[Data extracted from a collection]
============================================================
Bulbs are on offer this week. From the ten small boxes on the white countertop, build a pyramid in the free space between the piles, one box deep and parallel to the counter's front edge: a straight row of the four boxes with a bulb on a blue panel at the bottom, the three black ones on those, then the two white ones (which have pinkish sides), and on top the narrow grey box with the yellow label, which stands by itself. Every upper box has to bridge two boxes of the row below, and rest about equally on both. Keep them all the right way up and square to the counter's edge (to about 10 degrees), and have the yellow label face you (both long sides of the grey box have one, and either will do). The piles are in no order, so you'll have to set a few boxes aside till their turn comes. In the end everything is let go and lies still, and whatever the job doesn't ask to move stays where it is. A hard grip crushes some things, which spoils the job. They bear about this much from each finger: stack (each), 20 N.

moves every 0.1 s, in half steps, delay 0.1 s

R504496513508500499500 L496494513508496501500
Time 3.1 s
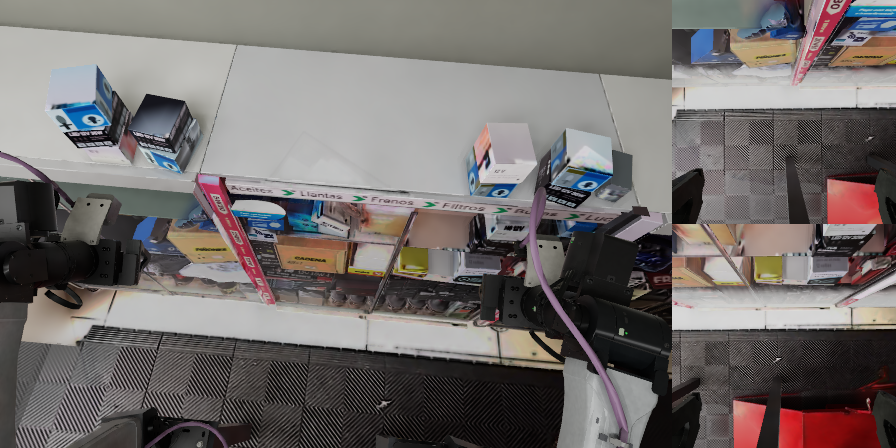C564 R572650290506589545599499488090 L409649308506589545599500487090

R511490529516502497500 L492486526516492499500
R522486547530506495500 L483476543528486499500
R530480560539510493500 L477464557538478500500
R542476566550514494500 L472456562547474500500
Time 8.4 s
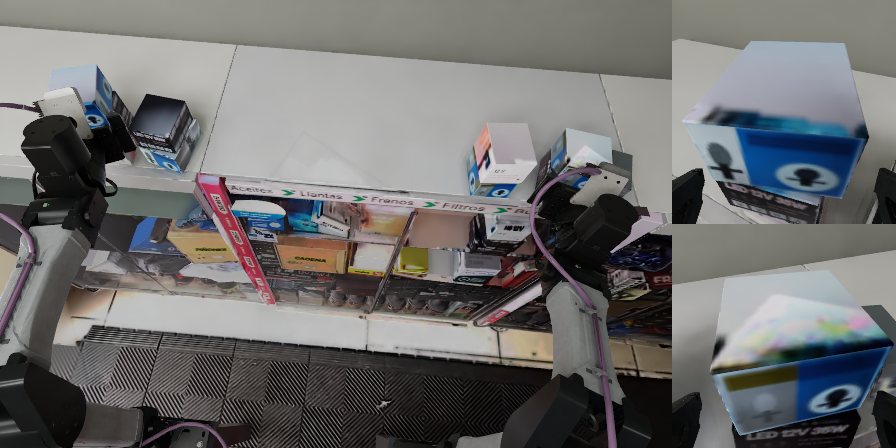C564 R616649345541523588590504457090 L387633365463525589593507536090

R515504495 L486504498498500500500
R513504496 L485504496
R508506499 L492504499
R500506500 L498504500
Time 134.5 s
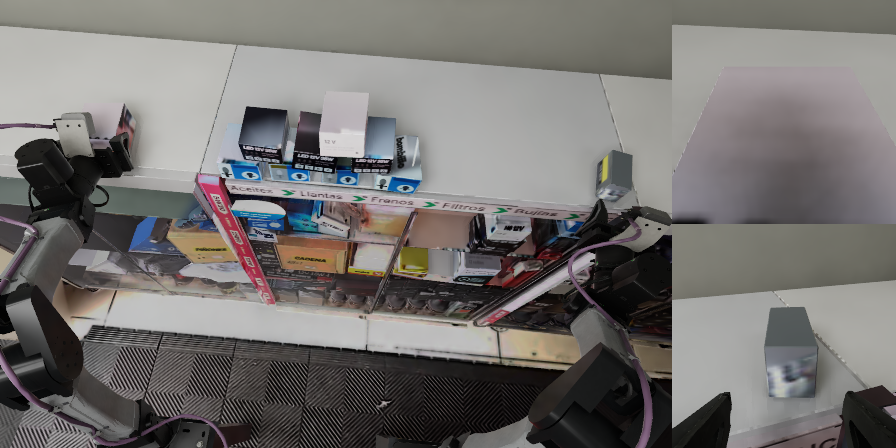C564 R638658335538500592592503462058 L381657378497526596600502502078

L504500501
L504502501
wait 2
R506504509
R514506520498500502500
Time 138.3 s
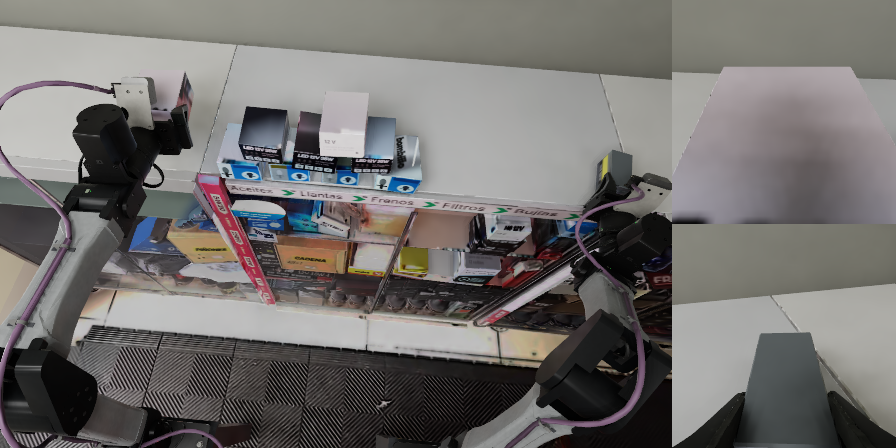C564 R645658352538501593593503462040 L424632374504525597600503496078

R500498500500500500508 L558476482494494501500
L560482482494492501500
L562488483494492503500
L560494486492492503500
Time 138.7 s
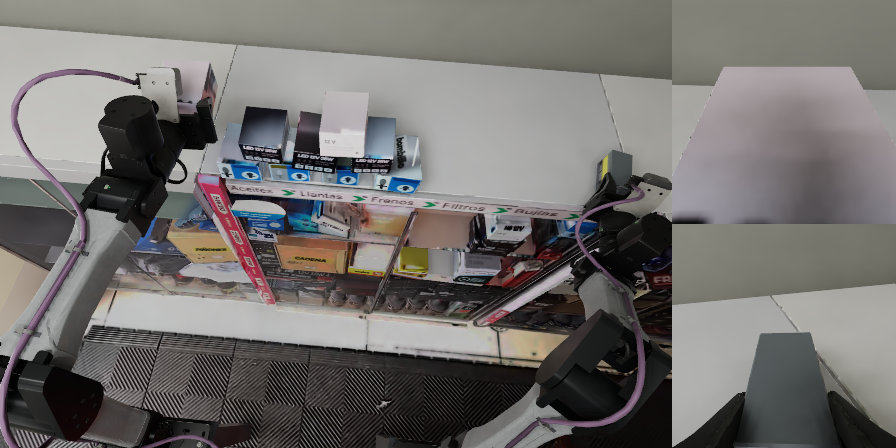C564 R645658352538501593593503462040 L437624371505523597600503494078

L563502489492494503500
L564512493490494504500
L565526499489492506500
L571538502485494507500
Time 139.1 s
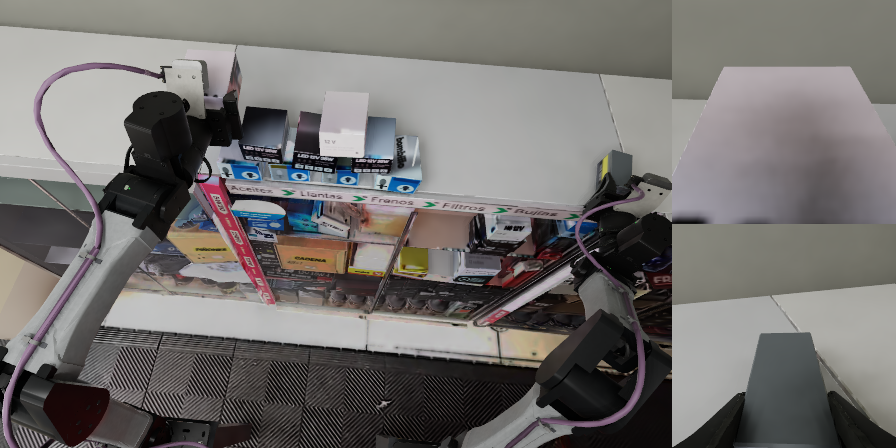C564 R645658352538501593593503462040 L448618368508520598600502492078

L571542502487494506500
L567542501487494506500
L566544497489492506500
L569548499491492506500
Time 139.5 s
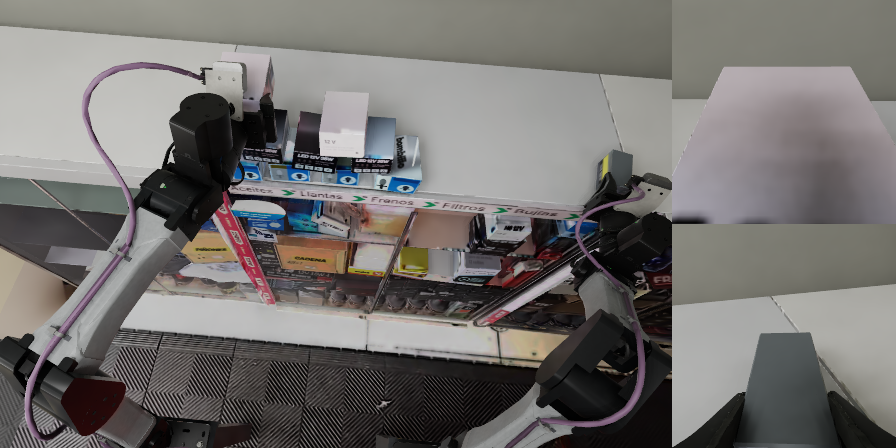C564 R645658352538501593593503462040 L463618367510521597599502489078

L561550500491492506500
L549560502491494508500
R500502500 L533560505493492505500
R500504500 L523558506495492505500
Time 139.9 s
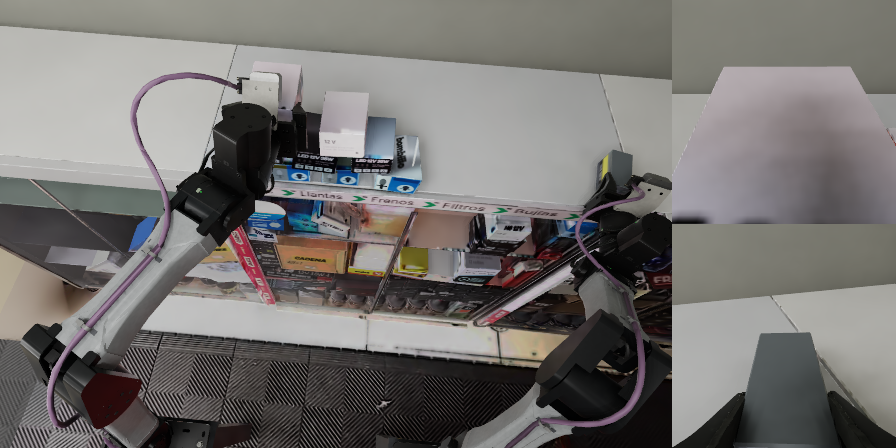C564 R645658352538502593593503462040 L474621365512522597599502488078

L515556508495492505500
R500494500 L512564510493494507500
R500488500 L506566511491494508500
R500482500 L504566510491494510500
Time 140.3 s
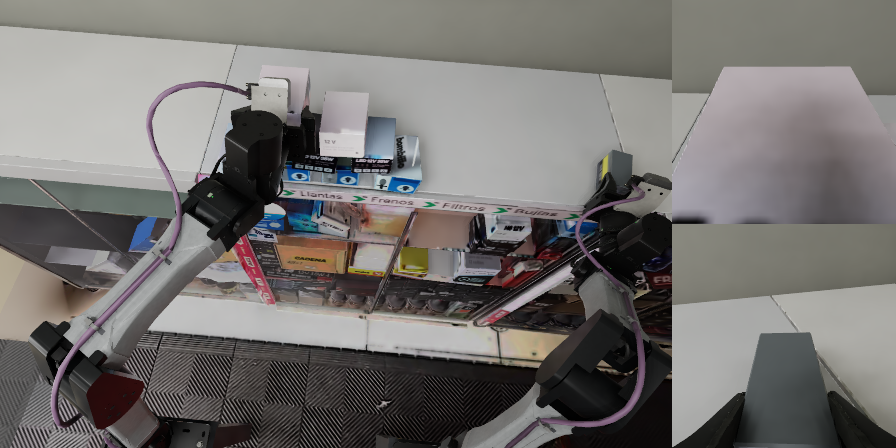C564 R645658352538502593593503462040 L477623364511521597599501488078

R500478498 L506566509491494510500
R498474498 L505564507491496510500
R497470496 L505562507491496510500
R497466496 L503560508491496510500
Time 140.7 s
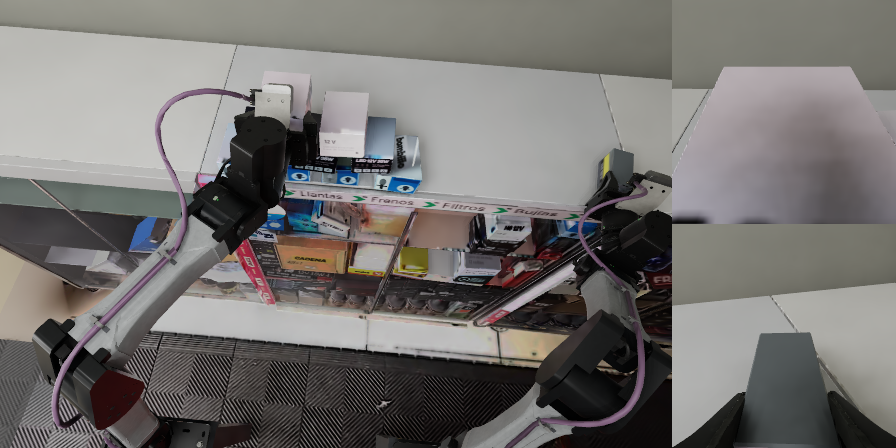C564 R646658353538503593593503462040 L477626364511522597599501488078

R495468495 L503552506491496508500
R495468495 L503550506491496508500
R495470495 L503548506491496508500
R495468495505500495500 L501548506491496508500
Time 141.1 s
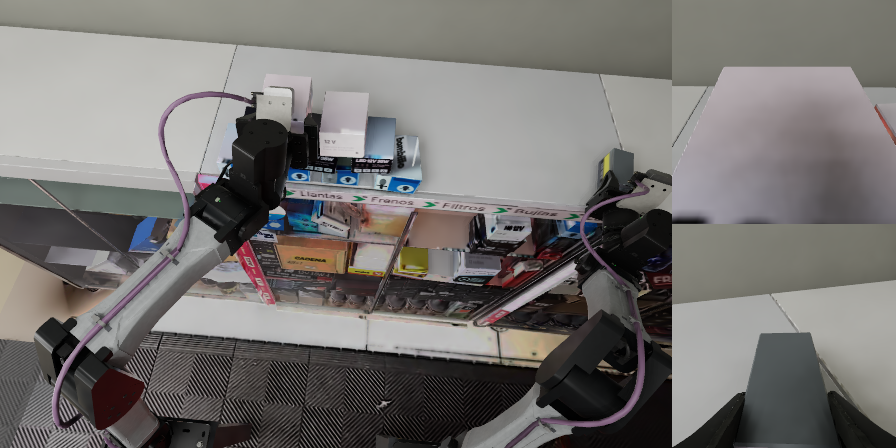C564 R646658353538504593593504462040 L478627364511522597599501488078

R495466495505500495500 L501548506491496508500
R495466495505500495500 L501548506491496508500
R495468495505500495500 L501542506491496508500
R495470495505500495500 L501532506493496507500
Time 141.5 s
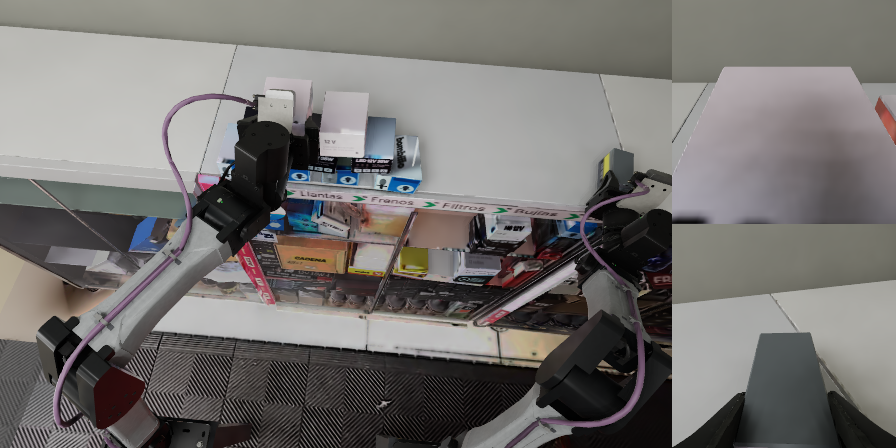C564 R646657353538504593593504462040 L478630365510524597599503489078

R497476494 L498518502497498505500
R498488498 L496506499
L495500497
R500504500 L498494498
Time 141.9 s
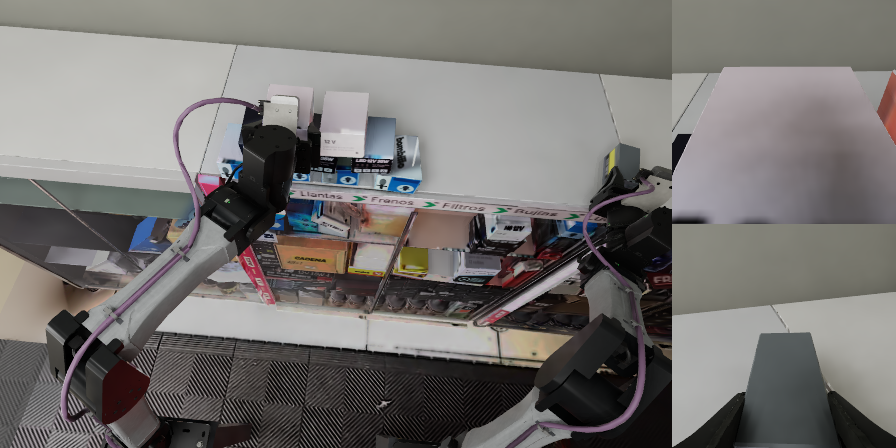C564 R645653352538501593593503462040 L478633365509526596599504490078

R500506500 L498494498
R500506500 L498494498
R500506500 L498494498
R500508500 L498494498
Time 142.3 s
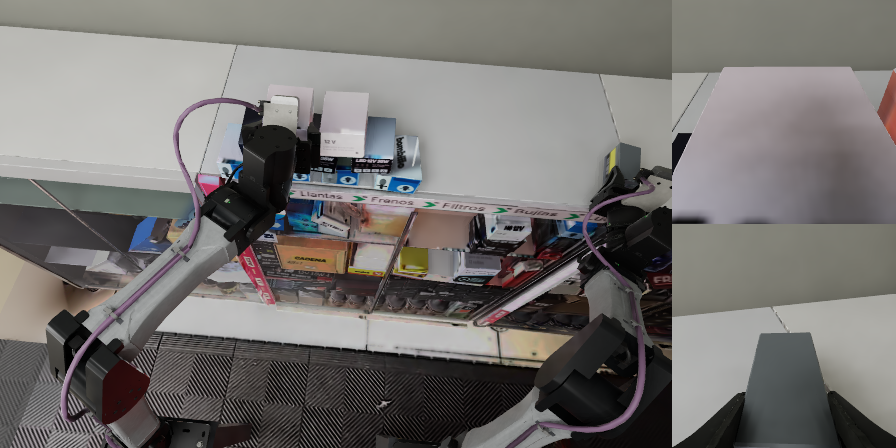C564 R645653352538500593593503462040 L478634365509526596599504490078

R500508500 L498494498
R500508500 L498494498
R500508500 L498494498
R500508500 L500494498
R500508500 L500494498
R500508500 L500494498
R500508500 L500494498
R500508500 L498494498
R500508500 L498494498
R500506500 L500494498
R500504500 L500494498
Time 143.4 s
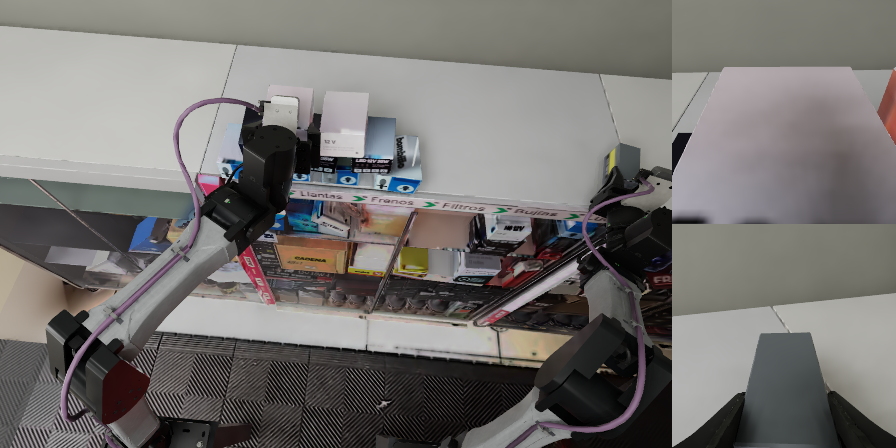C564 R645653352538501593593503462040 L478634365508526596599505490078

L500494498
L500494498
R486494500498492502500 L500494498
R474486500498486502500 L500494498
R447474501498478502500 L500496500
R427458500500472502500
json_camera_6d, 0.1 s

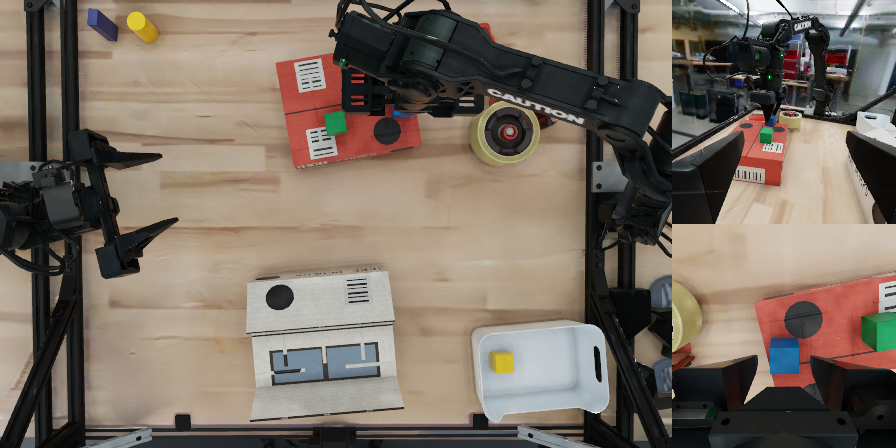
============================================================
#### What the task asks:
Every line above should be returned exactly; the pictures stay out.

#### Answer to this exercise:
Bulbs are on offer this week. From the ten small boxes on the white countertop, build a pyramid in the free space between the piles, one box deep and parallel to the counter's front edge: a straight row of the four boxes with a bulb on a blue panel at the bottom, the three black ones on those, then the two white ones (which have pinkish sides), and on top the narrow grey box with the yellow label, which stands by itself. Every upper box has to bridge two boxes of the row below, and rest about equally on both. Keep them all the right way up and square to the counter's edge (to about 10 degrees), and have the yellow label face you (both long sides of the grey box have one, and either will do). The piles are in no order, so you'll have to set a few boxes aside till their turn comes. In the end everything is let go and lies still, and whatever the job doesn't ask to move stays where it is. A hard grip crushes some things, which spoils the job. They bear about this much from each finger: stack (each), 20 N.

moves every 0.1 s, in half steps, delay 0.1 s

R504496513508500499500 L496494513508496501500
Time 3.1 s
C564 R572650290506589545599499488090 L409649308506589545599500487090

R511490529516502497500 L492486526516492499500
R522486547530506495500 L483476543528486499500
R530480560539510493500 L477464557538478500500
R542476566550514494500 L472456562547474500500
Time 8.4 s
C564 R616649345541523588590504457090 L387633365463525589593507536090

R515504495 L486504498498500500500
R513504496 L485504496
R508506499 L492504499
R500506500 L498504500
Time 134.5 s
C564 R638658335538500592592503462058 L381657378497526596600502502078

L504500501
L504502501
wait 2
R506504509
R514506520498500502500
Time 138.3 s
C564 R645658352538501593593503462040 L424632374504525597600503496078

R500498500500500500508 L558476482494494501500
L560482482494492501500
L562488483494492503500
L560494486492492503500
Time 138.7 s
C564 R645658352538501593593503462040 L437624371505523597600503494078

L563502489492494503500
L564512493490494504500
L565526499489492506500
L571538502485494507500
Time 139.1 s
C564 R645658352538501593593503462040 L448618368508520598600502492078

L571542502487494506500
L567542501487494506500
L566544497489492506500
L569548499491492506500
Time 139.5 s
C564 R645658352538501593593503462040 L463618367510521597599502489078

L561550500491492506500
L549560502491494508500
R500502500 L533560505493492505500
R500504500 L523558506495492505500
Time 139.9 s
C564 R645658352538502593593503462040 L474621365512522597599502488078

L515556508495492505500
R500494500 L512564510493494507500
R500488500 L506566511491494508500
R500482500 L504566510491494510500
Time 140.3 s
C564 R645658352538502593593503462040 L477623364511521597599501488078

R500478498 L506566509491494510500
R498474498 L505564507491496510500
R497470496 L505562507491496510500
R497466496 L503560508491496510500
Time 140.7 s
C564 R646658353538503593593503462040 L477626364511522597599501488078

R495468495 L503552506491496508500
R495468495 L503550506491496508500
R495470495 L503548506491496508500
R495468495505500495500 L501548506491496508500
Time 141.1 s
C564 R646658353538504593593504462040 L478627364511522597599501488078

R495466495505500495500 L501548506491496508500
R495466495505500495500 L501548506491496508500
R495468495505500495500 L501542506491496508500
R495470495505500495500 L501532506493496507500
Time 141.5 s
C564 R646657353538504593593504462040 L478630365510524597599503489078

R497476494 L498518502497498505500
R498488498 L496506499
L495500497
R500504500 L498494498
Time 141.9 s
C564 R645653352538501593593503462040 L478633365509526596599504490078

R500506500 L498494498
R500506500 L498494498
R500506500 L498494498
R500508500 L498494498
Time 142.3 s
C564 R645653352538500593593503462040 L478634365509526596599504490078

R500508500 L498494498
R500508500 L498494498
R500508500 L498494498
R500508500 L500494498
R500508500 L500494498
R500508500 L500494498
R500508500 L500494498
R500508500 L498494498
R500508500 L498494498
R500506500 L500494498
R500504500 L500494498
Time 143.4 s
C564 R645653352538501593593503462040 L478634365508526596599505490078

L500494498
L500494498
R486494500498492502500 L500494498
R474486500498486502500 L500494498
R447474501498478502500 L500496500
R427458500500472502500
json_camera_6d, 0.1 s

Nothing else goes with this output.